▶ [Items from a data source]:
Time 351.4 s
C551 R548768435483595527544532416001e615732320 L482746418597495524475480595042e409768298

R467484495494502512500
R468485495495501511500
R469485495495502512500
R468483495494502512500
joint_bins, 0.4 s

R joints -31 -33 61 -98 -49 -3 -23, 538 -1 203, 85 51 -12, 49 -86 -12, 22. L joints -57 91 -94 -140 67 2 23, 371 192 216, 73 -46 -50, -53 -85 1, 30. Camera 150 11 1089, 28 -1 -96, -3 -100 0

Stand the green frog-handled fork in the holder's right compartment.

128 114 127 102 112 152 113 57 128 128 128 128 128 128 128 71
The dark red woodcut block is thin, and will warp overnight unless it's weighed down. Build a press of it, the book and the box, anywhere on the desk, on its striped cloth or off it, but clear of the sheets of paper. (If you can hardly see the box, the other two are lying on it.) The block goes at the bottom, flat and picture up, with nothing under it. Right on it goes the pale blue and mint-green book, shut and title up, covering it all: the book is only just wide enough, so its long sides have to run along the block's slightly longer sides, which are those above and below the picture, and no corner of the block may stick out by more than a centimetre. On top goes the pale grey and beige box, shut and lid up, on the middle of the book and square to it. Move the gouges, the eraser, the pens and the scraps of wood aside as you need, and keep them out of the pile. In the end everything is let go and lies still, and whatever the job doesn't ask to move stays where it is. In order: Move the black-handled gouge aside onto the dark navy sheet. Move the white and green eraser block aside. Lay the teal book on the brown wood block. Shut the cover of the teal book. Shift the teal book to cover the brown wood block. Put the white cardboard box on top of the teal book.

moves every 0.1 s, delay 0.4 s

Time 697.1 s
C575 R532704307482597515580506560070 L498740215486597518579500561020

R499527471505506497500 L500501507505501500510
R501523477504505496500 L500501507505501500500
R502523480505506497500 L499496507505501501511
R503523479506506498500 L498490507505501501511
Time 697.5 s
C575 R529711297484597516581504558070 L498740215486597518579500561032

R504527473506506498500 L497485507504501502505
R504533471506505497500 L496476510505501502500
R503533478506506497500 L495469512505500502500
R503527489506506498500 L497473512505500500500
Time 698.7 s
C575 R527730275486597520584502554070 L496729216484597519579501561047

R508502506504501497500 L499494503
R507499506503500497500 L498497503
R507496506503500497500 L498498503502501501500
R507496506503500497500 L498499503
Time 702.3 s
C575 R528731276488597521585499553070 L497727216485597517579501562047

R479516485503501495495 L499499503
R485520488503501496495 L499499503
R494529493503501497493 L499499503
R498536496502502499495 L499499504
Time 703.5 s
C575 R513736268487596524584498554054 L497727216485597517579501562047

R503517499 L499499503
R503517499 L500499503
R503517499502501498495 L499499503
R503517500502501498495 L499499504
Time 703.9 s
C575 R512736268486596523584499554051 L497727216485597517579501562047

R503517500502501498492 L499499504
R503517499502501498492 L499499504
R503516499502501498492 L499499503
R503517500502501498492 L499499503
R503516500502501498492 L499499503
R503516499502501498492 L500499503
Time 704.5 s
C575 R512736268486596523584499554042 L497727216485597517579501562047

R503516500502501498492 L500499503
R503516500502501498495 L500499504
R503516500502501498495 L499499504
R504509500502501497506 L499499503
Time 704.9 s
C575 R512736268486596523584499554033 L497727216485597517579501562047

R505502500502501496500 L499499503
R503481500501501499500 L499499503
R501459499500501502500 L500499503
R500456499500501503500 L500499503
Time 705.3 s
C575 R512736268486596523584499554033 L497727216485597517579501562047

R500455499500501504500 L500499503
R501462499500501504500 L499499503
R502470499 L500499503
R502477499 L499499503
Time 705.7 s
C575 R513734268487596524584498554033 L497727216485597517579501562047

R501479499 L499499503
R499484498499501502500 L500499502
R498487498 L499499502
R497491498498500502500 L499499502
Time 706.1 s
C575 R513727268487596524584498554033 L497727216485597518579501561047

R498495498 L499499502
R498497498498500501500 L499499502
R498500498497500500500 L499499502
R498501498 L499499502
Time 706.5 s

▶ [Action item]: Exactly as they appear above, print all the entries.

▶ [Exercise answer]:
Time 351.4 s
C551 R548768435483595527544532416001e615732320 L482746418597495524475480595042e409768298

R467484495494502512500
R468485495495501511500
R469485495495502512500
R468483495494502512500
joint_bins, 0.4 s

R joints -31 -33 61 -98 -49 -3 -23, 538 -1 203, 85 51 -12, 49 -86 -12, 22. L joints -57 91 -94 -140 67 2 23, 371 192 216, 73 -46 -50, -53 -85 1, 30. Camera 150 11 1089, 28 -1 -96, -3 -100 0

Stand the green frog-handled fork in the holder's right compartment.

128 114 127 102 112 152 113 57 128 128 128 128 128 128 128 71
The dark red woodcut block is thin, and will warp overnight unless it's weighed down. Build a press of it, the book and the box, anywhere on the desk, on its striped cloth or off it, but clear of the sheets of paper. (If you can hardly see the box, the other two are lying on it.) The block goes at the bottom, flat and picture up, with nothing under it. Right on it goes the pale blue and mint-green book, shut and title up, covering it all: the book is only just wide enough, so its long sides have to run along the block's slightly longer sides, which are those above and below the picture, and no corner of the block may stick out by more than a centimetre. On top goes the pale grey and beige box, shut and lid up, on the middle of the book and square to it. Move the gouges, the eraser, the pens and the scraps of wood aside as you need, and keep them out of the pile. In the end everything is let go and lies still, and whatever the job doesn't ask to move stays where it is. In order: Move the black-handled gouge aside onto the dark navy sheet. Move the white and green eraser block aside. Lay the teal book on the brown wood block. Shut the cover of the teal book. Shift the teal book to cover the brown wood block. Put the white cardboard box on top of the teal book.

moves every 0.1 s, delay 0.4 s

Time 697.1 s
C575 R532704307482597515580506560070 L498740215486597518579500561020

R499527471505506497500 L500501507505501500510
R501523477504505496500 L500501507505501500500
R502523480505506497500 L499496507505501501511
R503523479506506498500 L498490507505501501511
Time 697.5 s
C575 R529711297484597516581504558070 L498740215486597518579500561032

R504527473506506498500 L497485507504501502505
R504533471506505497500 L496476510505501502500
R503533478506506497500 L495469512505500502500
R503527489506506498500 L497473512505500500500
Time 698.7 s
C575 R527730275486597520584502554070 L496729216484597519579501561047

R508502506504501497500 L499494503
R507499506503500497500 L498497503
R507496506503500497500 L498498503502501501500
R507496506503500497500 L498499503
Time 702.3 s
C575 R528731276488597521585499553070 L497727216485597517579501562047

R479516485503501495495 L499499503
R485520488503501496495 L499499503
R494529493503501497493 L499499503
R498536496502502499495 L499499504
Time 703.5 s
C575 R513736268487596524584498554054 L497727216485597517579501562047

R503517499 L499499503
R503517499 L500499503
R503517499502501498495 L499499503
R503517500502501498495 L499499504
Time 703.9 s
C575 R512736268486596523584499554051 L497727216485597517579501562047

R503517500502501498492 L499499504
R503517499502501498492 L499499504
R503516499502501498492 L499499503
R503517500502501498492 L499499503
R503516500502501498492 L499499503
R503516499502501498492 L500499503
Time 704.5 s
C575 R512736268486596523584499554042 L497727216485597517579501562047

R503516500502501498492 L500499503
R503516500502501498495 L500499504
R503516500502501498495 L499499504
R504509500502501497506 L499499503
Time 704.9 s
C575 R512736268486596523584499554033 L497727216485597517579501562047

R505502500502501496500 L499499503
R503481500501501499500 L499499503
R501459499500501502500 L500499503
R500456499500501503500 L500499503
Time 705.3 s
C575 R512736268486596523584499554033 L497727216485597517579501562047

R500455499500501504500 L500499503
R501462499500501504500 L499499503
R502470499 L500499503
R502477499 L499499503
Time 705.7 s
C575 R513734268487596524584498554033 L497727216485597517579501562047

R501479499 L499499503
R499484498499501502500 L500499502
R498487498 L499499502
R497491498498500502500 L499499502
Time 706.1 s
C575 R513727268487596524584498554033 L497727216485597518579501561047

R498495498 L499499502
R498497498498500501500 L499499502
R498500498497500500500 L499499502
R498501498 L499499502
Time 706.5 s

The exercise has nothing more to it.